Mosk suggested another reason why his wife was drawn to the picture. “What she’s not saying is that she connects with it because she used to be a ballerina.”

So many interpretations, so many stories. But that’s part of why a home filled with art is so nourishing. They become part of your family lore.

The Larrain-Mosk family (and Jack the dog). Photo by Katie Deits.

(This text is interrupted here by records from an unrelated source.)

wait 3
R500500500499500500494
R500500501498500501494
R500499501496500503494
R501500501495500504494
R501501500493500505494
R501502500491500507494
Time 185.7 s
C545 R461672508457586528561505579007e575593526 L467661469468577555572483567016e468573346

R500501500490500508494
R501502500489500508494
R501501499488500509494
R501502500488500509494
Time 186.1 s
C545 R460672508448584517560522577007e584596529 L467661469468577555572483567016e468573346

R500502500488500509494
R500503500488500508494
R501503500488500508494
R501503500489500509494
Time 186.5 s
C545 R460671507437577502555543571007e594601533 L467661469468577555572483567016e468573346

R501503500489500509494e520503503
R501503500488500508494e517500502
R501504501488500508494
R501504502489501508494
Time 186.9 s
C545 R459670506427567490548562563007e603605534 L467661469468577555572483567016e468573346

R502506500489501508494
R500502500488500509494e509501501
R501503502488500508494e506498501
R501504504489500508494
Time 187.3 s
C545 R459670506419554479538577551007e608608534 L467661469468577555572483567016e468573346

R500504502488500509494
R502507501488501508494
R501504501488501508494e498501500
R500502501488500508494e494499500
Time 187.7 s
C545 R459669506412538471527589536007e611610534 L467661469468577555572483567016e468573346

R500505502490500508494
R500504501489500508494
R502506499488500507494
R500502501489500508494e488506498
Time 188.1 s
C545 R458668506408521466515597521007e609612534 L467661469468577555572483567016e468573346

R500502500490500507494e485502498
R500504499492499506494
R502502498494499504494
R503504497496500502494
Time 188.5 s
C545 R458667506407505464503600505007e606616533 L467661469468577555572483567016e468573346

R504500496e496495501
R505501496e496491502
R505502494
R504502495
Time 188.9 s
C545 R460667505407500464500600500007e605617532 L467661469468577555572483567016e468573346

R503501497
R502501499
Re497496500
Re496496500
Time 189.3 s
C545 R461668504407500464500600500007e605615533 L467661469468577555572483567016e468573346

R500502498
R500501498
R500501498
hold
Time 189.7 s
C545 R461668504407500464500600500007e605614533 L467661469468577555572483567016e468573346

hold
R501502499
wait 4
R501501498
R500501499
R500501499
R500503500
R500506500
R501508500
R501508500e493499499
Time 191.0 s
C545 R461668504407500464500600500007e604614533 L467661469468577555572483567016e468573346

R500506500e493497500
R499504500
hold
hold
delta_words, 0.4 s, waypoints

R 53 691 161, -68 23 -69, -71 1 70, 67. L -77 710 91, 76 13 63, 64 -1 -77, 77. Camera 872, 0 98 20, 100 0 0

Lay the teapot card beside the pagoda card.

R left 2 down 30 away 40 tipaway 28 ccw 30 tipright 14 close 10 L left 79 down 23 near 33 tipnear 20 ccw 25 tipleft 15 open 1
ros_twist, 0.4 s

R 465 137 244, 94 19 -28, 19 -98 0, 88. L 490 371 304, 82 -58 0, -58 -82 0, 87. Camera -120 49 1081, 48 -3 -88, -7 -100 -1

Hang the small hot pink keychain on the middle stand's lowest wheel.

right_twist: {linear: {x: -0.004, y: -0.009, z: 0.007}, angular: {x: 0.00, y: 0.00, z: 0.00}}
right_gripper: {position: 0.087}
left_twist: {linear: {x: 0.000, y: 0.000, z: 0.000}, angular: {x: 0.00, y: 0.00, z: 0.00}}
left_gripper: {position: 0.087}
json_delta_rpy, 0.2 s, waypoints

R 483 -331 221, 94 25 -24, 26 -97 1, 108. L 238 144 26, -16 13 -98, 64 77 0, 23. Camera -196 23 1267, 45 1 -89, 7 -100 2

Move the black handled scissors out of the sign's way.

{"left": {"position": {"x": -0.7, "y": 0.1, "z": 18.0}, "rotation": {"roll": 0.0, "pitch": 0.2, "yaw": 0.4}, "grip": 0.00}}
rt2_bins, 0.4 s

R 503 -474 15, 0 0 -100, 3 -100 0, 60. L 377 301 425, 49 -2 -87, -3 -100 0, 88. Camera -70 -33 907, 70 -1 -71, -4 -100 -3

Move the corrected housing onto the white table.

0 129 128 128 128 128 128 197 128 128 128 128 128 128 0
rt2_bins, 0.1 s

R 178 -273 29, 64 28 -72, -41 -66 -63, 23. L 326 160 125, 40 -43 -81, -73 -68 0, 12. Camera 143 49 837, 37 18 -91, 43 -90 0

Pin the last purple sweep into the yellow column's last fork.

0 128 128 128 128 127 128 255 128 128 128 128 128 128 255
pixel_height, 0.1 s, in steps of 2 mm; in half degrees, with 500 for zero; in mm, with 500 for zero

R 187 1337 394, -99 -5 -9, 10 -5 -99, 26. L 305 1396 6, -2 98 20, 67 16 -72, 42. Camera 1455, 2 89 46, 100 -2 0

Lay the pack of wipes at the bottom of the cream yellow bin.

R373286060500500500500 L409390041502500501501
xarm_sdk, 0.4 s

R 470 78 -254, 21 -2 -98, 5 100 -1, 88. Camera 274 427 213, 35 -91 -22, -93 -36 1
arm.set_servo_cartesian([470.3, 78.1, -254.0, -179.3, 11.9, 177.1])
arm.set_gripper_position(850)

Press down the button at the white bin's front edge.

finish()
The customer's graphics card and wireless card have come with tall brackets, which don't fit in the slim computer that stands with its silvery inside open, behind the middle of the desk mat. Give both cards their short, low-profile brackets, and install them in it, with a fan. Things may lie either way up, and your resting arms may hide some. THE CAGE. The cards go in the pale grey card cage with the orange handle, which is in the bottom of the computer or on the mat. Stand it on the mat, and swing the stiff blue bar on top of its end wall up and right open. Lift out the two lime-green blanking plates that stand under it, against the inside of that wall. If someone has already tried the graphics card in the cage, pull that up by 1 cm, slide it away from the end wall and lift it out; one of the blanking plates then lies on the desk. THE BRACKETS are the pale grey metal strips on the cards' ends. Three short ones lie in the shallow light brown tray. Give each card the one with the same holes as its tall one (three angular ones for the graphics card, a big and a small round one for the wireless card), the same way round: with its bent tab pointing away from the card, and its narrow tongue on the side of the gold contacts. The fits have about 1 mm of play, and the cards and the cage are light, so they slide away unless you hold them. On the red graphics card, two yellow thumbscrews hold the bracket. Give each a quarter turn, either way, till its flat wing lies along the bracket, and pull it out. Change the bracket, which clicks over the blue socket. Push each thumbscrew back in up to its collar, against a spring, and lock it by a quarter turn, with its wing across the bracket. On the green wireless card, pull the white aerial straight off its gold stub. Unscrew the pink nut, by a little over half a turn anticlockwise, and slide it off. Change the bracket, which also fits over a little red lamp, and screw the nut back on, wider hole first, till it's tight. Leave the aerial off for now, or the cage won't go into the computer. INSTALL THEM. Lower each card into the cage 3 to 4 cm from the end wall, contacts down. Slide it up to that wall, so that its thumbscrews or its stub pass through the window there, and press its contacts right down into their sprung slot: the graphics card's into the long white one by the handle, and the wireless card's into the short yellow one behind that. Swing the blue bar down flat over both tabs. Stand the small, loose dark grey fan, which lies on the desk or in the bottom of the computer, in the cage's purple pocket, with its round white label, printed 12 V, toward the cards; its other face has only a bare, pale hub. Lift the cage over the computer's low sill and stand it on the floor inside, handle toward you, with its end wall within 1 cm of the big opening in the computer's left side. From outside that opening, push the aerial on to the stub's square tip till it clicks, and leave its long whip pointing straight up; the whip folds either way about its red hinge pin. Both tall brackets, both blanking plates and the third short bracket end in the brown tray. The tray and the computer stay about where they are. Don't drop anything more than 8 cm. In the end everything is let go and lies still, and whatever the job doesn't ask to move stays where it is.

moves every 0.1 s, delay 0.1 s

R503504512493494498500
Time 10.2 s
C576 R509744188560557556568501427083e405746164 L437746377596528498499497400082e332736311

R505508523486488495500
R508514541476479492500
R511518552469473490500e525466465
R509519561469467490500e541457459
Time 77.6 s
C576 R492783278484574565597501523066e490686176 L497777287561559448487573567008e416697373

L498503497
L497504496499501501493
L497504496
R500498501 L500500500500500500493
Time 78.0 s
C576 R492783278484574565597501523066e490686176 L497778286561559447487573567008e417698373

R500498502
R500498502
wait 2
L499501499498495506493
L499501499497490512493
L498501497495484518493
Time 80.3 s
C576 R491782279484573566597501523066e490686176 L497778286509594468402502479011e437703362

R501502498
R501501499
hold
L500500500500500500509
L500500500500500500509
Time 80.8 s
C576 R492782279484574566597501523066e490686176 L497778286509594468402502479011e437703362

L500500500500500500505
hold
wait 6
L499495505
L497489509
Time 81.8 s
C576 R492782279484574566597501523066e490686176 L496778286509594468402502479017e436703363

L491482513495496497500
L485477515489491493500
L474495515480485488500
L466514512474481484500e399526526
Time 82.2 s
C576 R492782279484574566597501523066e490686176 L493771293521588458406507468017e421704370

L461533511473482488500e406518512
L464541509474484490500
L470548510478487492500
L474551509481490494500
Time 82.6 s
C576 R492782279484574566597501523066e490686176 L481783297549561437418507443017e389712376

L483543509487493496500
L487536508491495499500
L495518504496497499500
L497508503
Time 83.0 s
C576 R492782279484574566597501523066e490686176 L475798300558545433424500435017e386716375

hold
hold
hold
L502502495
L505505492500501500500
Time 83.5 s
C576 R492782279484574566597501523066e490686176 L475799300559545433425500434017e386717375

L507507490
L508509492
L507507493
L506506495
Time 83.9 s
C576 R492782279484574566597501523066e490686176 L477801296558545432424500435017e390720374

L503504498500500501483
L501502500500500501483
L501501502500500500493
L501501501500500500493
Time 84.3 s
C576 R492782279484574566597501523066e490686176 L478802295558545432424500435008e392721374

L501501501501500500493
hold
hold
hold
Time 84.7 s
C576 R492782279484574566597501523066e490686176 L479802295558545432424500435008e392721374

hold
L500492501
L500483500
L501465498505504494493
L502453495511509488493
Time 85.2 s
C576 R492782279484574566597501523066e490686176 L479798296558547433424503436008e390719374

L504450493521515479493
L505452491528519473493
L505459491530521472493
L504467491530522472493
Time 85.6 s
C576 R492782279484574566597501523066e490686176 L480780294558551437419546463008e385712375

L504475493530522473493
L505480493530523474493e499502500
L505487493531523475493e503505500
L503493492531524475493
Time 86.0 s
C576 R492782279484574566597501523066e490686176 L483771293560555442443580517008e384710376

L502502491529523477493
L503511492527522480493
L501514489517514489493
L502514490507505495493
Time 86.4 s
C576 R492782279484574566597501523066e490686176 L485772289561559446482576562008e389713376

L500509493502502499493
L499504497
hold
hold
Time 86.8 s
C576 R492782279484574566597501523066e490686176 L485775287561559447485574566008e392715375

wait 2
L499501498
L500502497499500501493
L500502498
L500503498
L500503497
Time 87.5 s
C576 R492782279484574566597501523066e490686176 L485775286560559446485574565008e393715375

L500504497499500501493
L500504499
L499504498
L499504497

And every member of the family can take part. Sebastian, the couple’s sunny-natured 7-year old, will eagerly chime in to tell you how the family procured the big sailboat replica in the foyer. (He’s also been known to shake hands with the imposing Buddha in the dining room.) Do get Mosk to explain about the Egyptian seismograph in the kitchen. And ask Larrain to show you the piece by an underwater photographer named Gugg.

Connection is at the heart of collecting. The artists, the collectors, the advisors—they do it for the joy.

A class in collecting

If you’d like to start an art collection but fear you don’t know enough about art, Ken Rollins is here to help. Rollins is a vastly experienced museum professional (he’s been executive director of four local museums) whose firm, Rollins Fine Art, connects artists from all over the U.S.

Ken Rollins (front) with his son Noah of Rollins Fine Art.

with individual and corporate clients. He’s going to be sharing his expertise in two classes this fall at the ARTicles Gallery in St. Pete (mid-November) and the Dunedin Fine Art Center (late October). Both are entitled “Building a Collection” and both are directed at young professionals (or the young at heart). “I’m hoping to increase people’s comfort level with aesthetic decisions,” says Rollins. “Everyone makes them every day—they just don’t know they’re doing it.”